Lőrincz Dávid, Kálmán Mihály
University of Veterinary Medicine, Faculty of Veterinary Science, Budapest, Hungary.
The University of Newcastle, School of Biomedical Sciences and Pharmacy, Newcastle, NSW, Australia.
Histol Histopathol. 2020 Dec;35(12):1455-1471. doi: 10.14670/HH-18-273. Epub 2020 Oct 27.
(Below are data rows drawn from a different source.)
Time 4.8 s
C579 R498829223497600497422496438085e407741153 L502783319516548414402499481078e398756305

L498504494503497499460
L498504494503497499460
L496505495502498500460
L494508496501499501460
The present study proves that rapid and demarcating astroglial reactions are confined to birds and mammals. To understand the function of post-lesion astroglial reaction, the phylogenetical aspects are also to be investigated. Considering the regenerative capabilities, reptiles represent an intermediate position between the brain regeneration-permissive fishes and amphibians and the almost non-permissive birds and mammals. Damage is followed by a rapid astroglial reaction in the mammalian and avian brain, which is held as an impediment of regeneration. In other vertebrates the reactions were usually observed following long survival periods together with signs of regeneration, therefore they can be regarded as concomitant phenomena of regeneration. The present study applies short post-lesion periods comparable to those seen in mammals and birds for astroglial reactions. Two species of lizards were used: gecko (leopard gecko, Eublepharis macularius, Blyth, 1854) and agama (bearded dragon, Pogona vitticeps, Ahl, 1926). The gecko brain is rich in GFAP whereas the agama brain is quite poor in this. Crocodilia, the closest extant relatives of birds were represented in this study by Cuvier's dwarf caiman (Paleosuchus palpebrosus, Cuvier, 1807). The post-lesion astroglial reactions of crocodilians have never been investigated. The injuries were stab wounds in the telencephalon. The survival periods lasted 3, 7, 10 or 14 days. Immunoperoxidase reactions were performed applying anti-GFAP, anti-vimentin and anti-nestin reagents. No rapid and demarcating astroglial reaction resembling that of mammalian or avian brains was found. Alterations of the perivascular immunoreactivities of laminin and β-dystroglycan as indicators of glio-vascular decoupling proved that the lesions were effective on astroglia. The capability of rapid and demarcating astroglial reaction seems to be confined to mammals and birds and to appear by separate, parallel evolution in them.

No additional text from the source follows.